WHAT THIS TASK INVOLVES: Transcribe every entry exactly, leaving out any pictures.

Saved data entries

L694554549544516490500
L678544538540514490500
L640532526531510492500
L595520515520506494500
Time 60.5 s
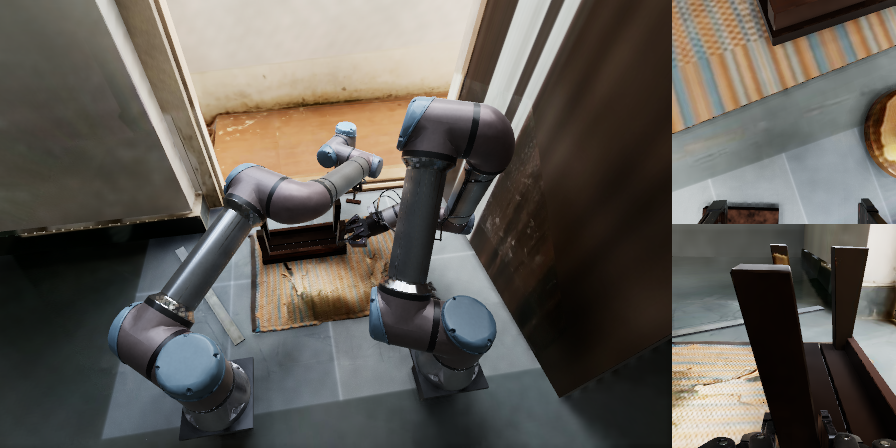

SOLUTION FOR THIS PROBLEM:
L694554549544516490500
L678544538540514490500
L640532526531510492500
L595520515520506494500
Time 60.5 s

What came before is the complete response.